Cyclone Freddy death toll in Africa tops 500

Cyclone Freddy death toll in Africa tops 500

The death toll in the southeast of Africa due to the tropical cyclone freddy of exceptional duration, has increased to 522, according to the authorities of malawian, Mozambique and Madagascar.

Disaster management authorities in Malawi, which has been hardest hit by the cyclone, reported Saturday that the death toll had risen to 438. Malawi President Lazarus Chakwera declared a 14-year national mourning period on Thursday. days.

There are hundreds of evacuation centers set up across the country for survivors with tens of thousands in Malawi left homeless and an estimated 345,000 people affected by heavy rains, floods and landslides.
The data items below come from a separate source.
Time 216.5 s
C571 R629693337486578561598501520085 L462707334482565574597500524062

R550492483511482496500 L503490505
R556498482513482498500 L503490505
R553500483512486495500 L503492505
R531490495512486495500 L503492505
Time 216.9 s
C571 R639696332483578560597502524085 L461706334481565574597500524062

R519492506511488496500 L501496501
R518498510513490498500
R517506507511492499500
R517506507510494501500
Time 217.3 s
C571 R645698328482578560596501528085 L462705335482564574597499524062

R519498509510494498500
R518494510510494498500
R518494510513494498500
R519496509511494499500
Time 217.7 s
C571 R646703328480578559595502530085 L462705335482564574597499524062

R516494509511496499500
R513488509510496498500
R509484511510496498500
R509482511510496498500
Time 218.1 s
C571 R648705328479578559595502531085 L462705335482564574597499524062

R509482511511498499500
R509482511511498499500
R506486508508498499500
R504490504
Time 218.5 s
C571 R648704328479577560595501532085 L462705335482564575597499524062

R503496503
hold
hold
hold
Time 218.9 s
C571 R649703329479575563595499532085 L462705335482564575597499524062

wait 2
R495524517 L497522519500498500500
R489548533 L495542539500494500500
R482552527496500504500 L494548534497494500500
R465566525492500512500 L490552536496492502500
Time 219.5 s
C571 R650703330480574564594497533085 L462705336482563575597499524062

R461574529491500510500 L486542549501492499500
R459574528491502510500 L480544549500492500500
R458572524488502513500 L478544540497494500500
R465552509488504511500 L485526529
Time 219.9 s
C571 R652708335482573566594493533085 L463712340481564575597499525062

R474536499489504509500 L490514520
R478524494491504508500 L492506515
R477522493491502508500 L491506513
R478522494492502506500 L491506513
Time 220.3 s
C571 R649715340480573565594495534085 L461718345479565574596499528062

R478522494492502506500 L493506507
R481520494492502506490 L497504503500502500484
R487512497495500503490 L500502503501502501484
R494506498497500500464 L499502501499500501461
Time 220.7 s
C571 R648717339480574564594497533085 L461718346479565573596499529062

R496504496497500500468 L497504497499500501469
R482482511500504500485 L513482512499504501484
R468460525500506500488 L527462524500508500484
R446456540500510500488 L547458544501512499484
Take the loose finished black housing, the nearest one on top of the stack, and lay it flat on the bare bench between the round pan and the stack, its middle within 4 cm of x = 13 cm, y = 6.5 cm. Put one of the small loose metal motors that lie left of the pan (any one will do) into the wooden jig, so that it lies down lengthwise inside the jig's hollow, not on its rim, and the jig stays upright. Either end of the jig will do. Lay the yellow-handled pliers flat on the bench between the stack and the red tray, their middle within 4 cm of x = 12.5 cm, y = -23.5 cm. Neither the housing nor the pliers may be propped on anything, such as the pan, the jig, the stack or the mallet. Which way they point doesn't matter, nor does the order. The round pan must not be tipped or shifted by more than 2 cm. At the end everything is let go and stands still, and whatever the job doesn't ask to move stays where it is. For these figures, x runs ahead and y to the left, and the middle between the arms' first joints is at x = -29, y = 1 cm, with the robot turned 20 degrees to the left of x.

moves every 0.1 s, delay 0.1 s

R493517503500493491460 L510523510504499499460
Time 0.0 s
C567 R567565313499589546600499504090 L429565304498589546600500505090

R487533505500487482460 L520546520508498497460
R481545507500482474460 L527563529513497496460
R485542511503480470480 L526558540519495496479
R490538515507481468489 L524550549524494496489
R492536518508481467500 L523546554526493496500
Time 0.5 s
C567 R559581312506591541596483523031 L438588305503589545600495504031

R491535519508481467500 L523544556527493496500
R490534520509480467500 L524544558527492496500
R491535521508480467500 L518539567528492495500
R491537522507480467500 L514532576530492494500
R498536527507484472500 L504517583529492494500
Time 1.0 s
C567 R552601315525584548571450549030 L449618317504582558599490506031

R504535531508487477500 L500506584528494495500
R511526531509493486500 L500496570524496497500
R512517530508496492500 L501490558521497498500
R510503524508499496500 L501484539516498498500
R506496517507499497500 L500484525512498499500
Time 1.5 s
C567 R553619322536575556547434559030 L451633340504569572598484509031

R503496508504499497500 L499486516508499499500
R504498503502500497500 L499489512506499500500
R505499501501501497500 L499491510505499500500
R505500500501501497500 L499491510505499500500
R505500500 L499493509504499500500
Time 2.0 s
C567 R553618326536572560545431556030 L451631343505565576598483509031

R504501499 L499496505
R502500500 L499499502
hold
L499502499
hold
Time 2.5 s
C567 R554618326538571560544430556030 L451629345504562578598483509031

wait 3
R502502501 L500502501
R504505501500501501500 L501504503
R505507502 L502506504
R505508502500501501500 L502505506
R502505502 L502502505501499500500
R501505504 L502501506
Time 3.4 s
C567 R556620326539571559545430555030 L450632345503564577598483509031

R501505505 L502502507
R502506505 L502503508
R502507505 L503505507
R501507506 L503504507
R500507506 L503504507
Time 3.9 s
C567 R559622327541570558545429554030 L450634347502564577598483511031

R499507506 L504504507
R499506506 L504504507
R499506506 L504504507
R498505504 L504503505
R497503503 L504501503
Cyclone Freddy damaged roads and bridges

The cyclone left a trail of devastation in southeastern Africa. Neighboring Mozambique and the island nation of Madagascar have also been affected. In Mozambique, at least 67 people have been killed, according to President Filipe Nyusi, with 50,000 more displaced.

The death toll in both nations is expected to continue to rise. At least 17 people have died on the island nation of Madagascar.

Cyclone Freddy dissipated over land on Wednesday night after making a second landfall in Mozambique and then Malawi over the weekend, causing massive devastation in several regions, including Malawi’s financial capital, Blantyre.

Freddy made its first landfall on February 21 in Madagascar. From there, the storm moved into Mozambique and then back into the Indian Ocean. On March 11, he arrived in Mozambique for the second time and then moved to Malawi.

Both nations were already facing a cholera outbreak before the cyclone hit and there are fears that flooding could worsen the spread of waterborne diseases. Mozambique was also dealing with the first hits and floods from Freddy earlier in the year.

Scientists say human-caused climate change has worsened cyclone activity, making them wetter, more intense and more frequent.